Sehne, die

[26] Die Sêhne, plur. die -n, ein Wort, welches ehedem ein jedes Band, eine jede Schnur zum Spannen oder Ausdehnen bedeutet zu haben scheinet. Noch jetzt nennen die Jäger die Leinen oder starken Stricke an den Jagdzeugen, Sehnen, oder nach Oberdeutscher Mundart, Sennen. Wir gebrauchen es im Hochdeutschen nur noch in der eben gedachten Bedeutung für Sehnader, wo man im gemeinen Leben alle rundliche Bänder in den thierischen Körpern, Sehnen nennet, sie mögen nun bloß zur Verbindung der Glieder, und besonders der Knochen, oder auch zur Spannung, Biegung und Ausdehnung der Glieder dienen. In der Anatomie macht man hingegen unter beyden einen Unterschied, und nennt die erstern Sehnen, Sehnadern oder Bandadern, Vincula, und die letztern Spannadern, Nerven. Daher die Sehne an einem Bogen, weil sie ursprünglich aus den starken Sehnen großer Thiere verfertiget wurde. Nach einer von diesen Bogensehnen entlehnten Figur ist in der Geometrie die Sehne, Chorda, eine jede Linie, welche außer dem Mittelpunkte von einem Punkte der Peripherie[26] eines Zirkels zu dem andern gezogen wird. Gehet diese Linie durch den Mittelpunkt, so heißt sie der Durchmesser, Diameter.

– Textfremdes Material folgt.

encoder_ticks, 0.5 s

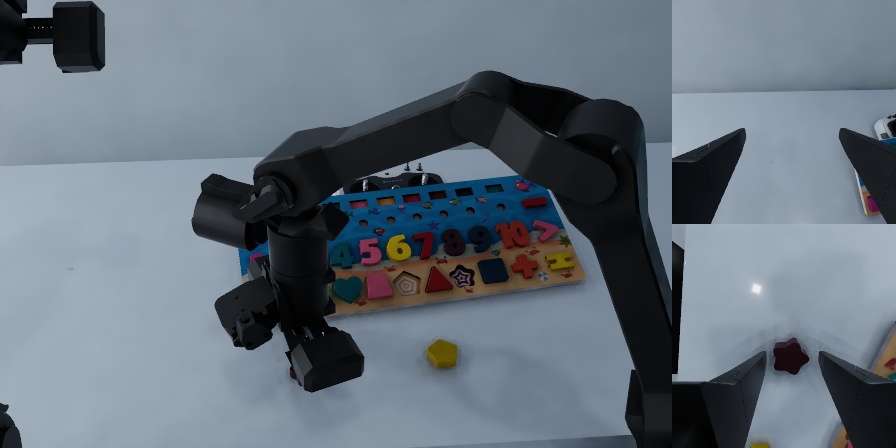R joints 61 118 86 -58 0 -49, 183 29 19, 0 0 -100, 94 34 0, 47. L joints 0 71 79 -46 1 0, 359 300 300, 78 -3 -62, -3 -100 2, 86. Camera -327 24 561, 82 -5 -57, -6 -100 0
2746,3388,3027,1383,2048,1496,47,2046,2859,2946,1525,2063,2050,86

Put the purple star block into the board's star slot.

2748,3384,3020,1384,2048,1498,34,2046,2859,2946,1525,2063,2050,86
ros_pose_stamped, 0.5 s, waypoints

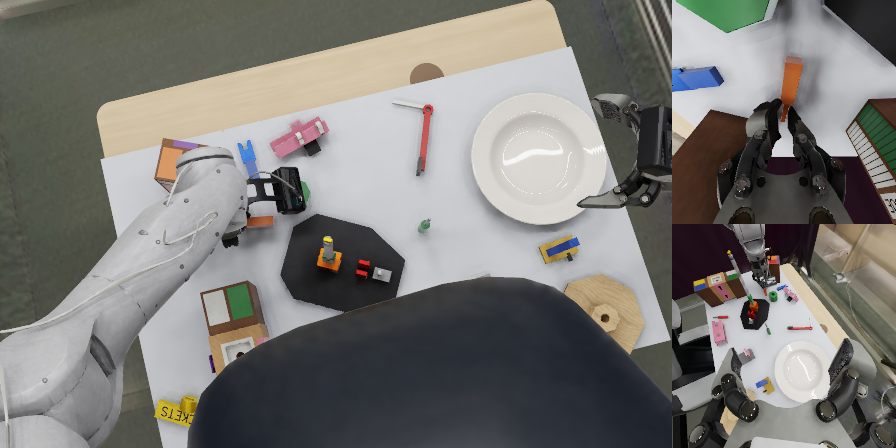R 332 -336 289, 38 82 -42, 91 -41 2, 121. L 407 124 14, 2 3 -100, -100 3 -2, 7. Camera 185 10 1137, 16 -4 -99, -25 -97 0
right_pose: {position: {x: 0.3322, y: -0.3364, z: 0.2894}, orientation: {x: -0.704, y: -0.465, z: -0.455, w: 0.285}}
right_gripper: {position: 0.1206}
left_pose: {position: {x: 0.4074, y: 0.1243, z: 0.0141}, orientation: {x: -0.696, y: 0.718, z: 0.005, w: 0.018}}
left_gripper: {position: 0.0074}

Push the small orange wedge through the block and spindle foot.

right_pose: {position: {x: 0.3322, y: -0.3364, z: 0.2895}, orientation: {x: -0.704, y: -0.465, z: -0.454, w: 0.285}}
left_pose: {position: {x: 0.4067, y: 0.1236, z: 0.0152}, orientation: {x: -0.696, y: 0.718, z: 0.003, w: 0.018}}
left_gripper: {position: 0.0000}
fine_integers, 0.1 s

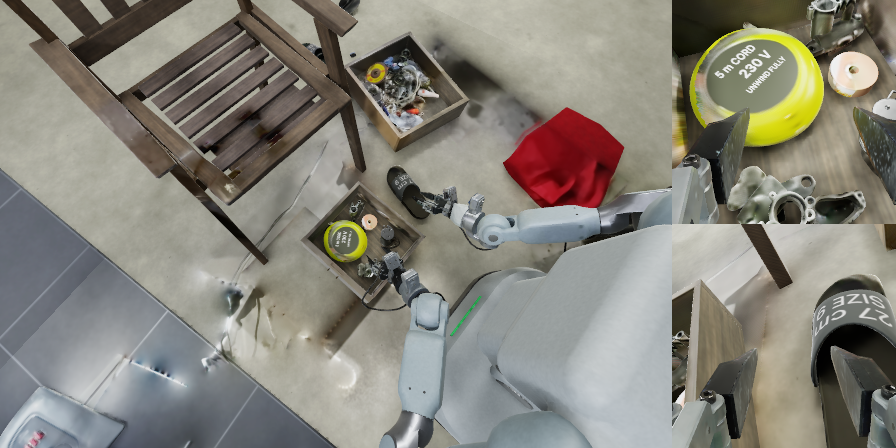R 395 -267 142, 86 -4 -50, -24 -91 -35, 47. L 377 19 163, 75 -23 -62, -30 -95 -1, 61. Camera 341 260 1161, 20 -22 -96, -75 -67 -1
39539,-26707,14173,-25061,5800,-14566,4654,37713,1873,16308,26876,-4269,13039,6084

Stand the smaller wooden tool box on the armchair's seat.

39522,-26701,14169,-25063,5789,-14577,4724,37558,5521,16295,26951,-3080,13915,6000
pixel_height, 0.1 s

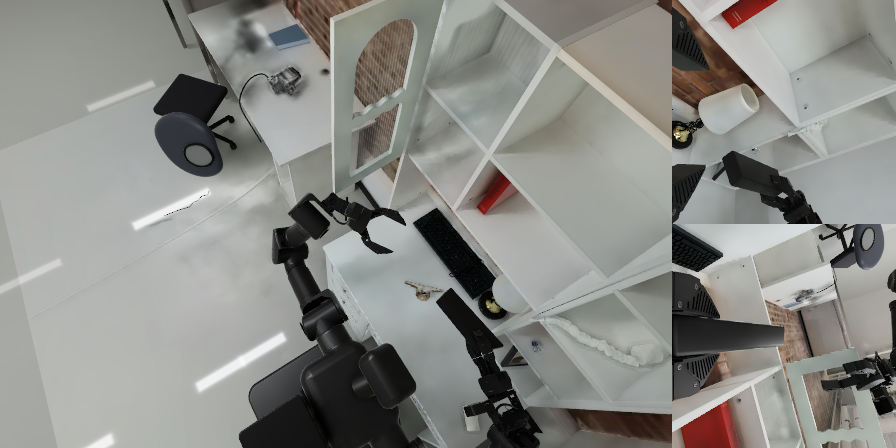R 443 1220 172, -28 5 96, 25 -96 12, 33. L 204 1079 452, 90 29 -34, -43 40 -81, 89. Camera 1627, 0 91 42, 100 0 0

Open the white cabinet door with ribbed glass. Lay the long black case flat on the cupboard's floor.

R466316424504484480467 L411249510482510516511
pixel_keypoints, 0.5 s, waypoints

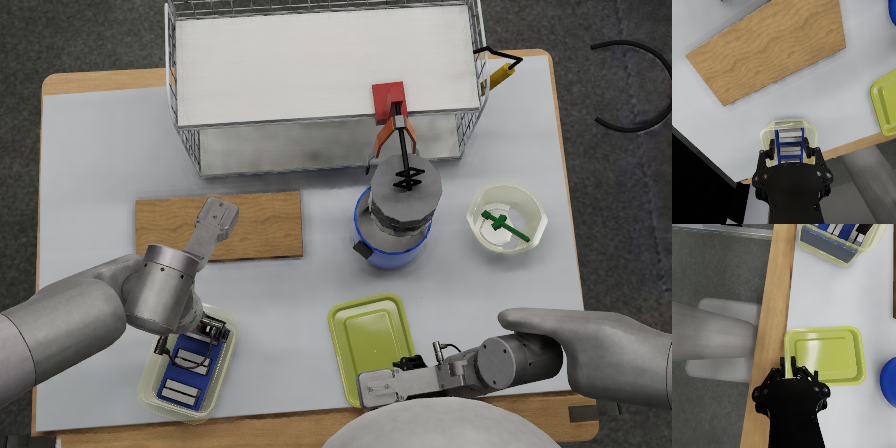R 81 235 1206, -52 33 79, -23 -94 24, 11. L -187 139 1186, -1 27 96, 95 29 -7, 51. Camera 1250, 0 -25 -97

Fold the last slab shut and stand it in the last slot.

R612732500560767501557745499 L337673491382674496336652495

Anm. Bey dem Notker von einer Sehne am Bogen Senuu, Seneuua, bey dem Horneck Senib, mit der gewöhnlichen Vertauschung des s und t, im Schwed. Tan, im Wallis. Tant, im Griech. τενιον; ohne Zweifel aus Einer Quelle mit dehnen, entweder so fern die Sehne zur Ausdehnung und Spannung dienet, oder auch in weiterer Bedeutung, so fern sie selbst ein in die Länge ausgedehntes Ding ist, daher auch die Schuhriemen bey den alten Oberdeutschen Schriftstellern Than, und ein Reis im Angels. Tan heißt. S. auch Zain, welches gleichfalls damit verwandt ist.

Quelle:
Adelung, Grammatisch-kritisches Wörterbuch der Hochdeutschen Mundart, Band 4. Leipzig 1801, S. 26-27.